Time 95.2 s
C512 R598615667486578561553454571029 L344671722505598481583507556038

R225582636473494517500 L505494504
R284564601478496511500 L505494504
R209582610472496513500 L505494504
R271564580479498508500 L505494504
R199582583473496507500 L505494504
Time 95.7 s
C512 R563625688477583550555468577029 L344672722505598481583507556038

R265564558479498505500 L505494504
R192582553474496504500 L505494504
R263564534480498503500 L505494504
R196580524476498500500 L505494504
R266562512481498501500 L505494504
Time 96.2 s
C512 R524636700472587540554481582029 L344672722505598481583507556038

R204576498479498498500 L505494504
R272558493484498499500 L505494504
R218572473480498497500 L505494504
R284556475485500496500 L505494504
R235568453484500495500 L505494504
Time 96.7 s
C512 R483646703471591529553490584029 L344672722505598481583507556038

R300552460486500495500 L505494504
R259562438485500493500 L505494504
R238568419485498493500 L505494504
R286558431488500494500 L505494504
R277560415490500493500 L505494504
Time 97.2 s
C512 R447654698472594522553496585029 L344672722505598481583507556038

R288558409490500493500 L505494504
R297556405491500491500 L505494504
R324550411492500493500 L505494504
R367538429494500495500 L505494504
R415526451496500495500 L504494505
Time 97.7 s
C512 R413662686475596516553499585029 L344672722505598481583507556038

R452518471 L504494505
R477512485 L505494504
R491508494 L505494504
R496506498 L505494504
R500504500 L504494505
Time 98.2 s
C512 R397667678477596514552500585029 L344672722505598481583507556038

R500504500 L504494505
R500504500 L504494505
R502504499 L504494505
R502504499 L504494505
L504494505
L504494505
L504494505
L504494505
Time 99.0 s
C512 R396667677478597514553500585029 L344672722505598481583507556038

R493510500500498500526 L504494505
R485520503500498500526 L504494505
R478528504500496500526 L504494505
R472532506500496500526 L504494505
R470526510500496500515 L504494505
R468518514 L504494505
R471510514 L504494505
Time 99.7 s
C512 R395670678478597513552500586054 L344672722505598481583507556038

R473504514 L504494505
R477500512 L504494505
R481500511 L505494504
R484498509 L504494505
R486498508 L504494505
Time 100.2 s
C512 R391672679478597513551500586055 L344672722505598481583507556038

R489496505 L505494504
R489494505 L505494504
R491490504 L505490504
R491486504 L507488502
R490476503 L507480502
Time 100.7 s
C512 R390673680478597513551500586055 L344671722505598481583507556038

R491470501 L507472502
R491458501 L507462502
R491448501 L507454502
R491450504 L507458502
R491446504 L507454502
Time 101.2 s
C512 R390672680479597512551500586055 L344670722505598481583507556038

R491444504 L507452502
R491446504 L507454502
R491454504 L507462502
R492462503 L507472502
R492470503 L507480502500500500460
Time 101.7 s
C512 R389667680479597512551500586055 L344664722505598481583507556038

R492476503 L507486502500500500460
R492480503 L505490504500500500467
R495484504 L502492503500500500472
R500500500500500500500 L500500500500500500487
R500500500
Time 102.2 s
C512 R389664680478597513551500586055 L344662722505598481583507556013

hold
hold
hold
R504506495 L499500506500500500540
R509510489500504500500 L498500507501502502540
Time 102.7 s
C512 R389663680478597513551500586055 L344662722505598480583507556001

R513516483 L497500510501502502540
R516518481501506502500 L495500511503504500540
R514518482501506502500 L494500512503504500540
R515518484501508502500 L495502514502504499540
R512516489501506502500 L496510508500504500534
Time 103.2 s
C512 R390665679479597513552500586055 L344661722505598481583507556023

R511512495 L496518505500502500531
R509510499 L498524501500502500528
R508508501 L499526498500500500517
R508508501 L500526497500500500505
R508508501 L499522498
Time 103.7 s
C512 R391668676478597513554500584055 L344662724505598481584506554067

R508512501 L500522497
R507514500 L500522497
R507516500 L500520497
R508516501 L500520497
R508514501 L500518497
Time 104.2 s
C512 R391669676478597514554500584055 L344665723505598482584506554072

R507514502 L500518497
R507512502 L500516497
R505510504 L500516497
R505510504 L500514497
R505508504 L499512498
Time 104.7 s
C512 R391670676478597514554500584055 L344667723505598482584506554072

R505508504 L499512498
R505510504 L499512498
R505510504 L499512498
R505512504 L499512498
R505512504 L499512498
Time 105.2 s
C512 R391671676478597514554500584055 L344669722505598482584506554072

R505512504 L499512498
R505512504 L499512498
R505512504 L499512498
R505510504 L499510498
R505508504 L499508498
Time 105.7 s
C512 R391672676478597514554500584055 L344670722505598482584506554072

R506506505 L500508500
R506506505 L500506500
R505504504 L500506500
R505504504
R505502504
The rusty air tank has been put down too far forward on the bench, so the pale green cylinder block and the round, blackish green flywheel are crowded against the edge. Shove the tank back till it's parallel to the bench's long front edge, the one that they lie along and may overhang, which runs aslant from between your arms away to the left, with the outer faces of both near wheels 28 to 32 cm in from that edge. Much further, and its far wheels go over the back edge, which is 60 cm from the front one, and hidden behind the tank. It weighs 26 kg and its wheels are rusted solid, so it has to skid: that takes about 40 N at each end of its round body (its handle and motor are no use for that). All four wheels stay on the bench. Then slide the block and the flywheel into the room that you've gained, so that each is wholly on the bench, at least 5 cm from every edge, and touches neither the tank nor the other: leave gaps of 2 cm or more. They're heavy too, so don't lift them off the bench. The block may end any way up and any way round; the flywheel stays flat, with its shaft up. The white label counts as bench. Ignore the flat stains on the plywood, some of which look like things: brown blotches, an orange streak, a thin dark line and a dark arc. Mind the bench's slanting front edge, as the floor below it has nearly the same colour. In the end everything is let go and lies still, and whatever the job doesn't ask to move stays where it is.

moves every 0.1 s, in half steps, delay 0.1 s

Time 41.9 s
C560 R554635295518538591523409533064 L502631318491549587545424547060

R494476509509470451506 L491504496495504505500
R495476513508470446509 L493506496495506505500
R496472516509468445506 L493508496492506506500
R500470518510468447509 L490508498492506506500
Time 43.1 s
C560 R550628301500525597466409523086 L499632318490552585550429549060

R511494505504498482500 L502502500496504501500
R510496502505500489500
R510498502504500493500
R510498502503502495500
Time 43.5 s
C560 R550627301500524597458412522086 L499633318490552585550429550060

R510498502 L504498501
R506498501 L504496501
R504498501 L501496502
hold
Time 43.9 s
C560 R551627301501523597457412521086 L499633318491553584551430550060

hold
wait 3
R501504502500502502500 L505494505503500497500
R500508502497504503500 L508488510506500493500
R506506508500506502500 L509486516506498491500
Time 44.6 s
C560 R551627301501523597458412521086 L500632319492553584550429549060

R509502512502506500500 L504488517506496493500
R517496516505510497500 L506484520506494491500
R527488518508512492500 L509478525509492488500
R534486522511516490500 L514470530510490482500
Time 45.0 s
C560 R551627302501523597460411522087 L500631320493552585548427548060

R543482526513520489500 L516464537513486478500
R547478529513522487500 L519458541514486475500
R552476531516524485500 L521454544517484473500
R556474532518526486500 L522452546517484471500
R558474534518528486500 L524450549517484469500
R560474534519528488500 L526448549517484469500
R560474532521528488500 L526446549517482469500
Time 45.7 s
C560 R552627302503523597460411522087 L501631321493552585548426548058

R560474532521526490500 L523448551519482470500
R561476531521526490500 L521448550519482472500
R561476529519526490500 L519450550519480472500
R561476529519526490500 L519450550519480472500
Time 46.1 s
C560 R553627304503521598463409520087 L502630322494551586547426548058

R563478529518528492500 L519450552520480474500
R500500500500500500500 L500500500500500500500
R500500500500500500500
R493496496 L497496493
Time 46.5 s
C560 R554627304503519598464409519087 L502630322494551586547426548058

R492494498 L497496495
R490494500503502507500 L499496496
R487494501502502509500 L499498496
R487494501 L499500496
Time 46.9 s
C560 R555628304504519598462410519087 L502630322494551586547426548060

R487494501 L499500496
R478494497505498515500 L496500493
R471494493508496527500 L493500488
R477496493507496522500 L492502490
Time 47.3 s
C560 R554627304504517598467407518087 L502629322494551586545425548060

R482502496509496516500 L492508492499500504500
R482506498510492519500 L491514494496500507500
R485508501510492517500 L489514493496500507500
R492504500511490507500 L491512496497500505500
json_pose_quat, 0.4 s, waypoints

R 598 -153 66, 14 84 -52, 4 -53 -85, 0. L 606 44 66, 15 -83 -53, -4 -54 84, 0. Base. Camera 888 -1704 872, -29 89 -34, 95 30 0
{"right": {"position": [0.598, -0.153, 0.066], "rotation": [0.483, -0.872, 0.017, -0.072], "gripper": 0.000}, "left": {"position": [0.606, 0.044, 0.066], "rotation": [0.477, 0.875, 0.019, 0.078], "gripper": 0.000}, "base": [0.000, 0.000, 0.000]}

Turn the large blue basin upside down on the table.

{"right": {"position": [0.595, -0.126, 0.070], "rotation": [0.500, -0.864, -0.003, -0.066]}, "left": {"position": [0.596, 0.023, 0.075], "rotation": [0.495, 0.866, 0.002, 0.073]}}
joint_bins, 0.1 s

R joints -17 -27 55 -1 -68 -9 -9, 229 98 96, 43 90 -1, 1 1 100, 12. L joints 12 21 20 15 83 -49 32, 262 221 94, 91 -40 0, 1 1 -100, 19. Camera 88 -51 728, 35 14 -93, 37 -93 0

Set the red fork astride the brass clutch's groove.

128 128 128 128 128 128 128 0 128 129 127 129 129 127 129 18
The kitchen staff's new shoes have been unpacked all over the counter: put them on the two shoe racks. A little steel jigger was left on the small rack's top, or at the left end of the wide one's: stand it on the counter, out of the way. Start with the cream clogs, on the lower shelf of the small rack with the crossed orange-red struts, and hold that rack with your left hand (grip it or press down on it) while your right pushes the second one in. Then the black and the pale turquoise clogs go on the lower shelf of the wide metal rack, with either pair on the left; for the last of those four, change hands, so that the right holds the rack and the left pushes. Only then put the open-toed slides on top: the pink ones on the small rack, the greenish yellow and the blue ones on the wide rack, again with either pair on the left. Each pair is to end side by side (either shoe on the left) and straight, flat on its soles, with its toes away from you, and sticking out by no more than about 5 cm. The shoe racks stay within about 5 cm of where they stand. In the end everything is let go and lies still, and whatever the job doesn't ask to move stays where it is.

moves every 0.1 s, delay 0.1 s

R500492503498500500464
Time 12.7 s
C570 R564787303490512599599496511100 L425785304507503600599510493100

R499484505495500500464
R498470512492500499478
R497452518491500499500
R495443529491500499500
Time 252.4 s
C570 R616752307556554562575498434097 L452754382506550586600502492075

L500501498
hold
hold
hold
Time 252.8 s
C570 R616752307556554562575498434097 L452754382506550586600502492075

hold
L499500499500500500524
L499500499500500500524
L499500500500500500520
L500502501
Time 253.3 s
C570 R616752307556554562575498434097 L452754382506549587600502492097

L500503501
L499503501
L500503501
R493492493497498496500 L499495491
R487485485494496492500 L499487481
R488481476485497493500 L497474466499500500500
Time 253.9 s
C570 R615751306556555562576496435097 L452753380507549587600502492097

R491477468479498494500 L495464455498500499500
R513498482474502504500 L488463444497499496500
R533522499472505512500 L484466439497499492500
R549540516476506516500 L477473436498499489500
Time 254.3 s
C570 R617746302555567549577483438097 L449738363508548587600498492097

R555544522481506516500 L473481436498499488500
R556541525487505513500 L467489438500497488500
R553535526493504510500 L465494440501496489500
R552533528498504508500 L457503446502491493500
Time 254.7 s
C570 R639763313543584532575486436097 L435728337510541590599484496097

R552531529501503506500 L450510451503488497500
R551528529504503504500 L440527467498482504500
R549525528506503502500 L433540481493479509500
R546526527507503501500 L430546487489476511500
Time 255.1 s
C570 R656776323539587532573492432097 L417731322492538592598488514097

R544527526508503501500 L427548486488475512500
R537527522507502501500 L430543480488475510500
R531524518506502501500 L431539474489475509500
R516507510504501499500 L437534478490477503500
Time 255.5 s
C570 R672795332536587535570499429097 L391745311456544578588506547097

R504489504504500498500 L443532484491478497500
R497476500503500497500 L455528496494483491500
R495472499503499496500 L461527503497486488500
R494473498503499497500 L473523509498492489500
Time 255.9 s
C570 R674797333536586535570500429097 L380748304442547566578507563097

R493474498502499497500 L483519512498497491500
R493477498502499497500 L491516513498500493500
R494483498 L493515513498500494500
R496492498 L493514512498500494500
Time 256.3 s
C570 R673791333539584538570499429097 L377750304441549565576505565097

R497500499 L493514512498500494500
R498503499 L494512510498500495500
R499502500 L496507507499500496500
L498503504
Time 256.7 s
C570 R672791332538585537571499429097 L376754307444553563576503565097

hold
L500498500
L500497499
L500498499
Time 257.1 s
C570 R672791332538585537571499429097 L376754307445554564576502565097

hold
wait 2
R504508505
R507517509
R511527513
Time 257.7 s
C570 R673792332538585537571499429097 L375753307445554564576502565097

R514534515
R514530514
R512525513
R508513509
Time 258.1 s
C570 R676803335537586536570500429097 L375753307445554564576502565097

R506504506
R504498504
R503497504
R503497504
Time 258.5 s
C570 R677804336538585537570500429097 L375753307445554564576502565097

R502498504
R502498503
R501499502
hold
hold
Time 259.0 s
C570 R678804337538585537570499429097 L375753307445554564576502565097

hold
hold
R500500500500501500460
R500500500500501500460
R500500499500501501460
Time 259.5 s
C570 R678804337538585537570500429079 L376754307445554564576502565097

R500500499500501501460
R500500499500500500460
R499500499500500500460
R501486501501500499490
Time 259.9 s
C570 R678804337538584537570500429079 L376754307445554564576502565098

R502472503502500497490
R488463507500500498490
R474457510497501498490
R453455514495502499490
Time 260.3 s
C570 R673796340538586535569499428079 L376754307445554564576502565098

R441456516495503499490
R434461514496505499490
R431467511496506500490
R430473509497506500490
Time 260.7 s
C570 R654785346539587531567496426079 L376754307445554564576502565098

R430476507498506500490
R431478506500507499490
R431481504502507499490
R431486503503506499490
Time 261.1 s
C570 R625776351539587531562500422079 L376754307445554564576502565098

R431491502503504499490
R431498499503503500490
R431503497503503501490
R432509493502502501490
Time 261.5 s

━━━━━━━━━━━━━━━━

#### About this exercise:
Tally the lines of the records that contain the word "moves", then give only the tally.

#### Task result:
2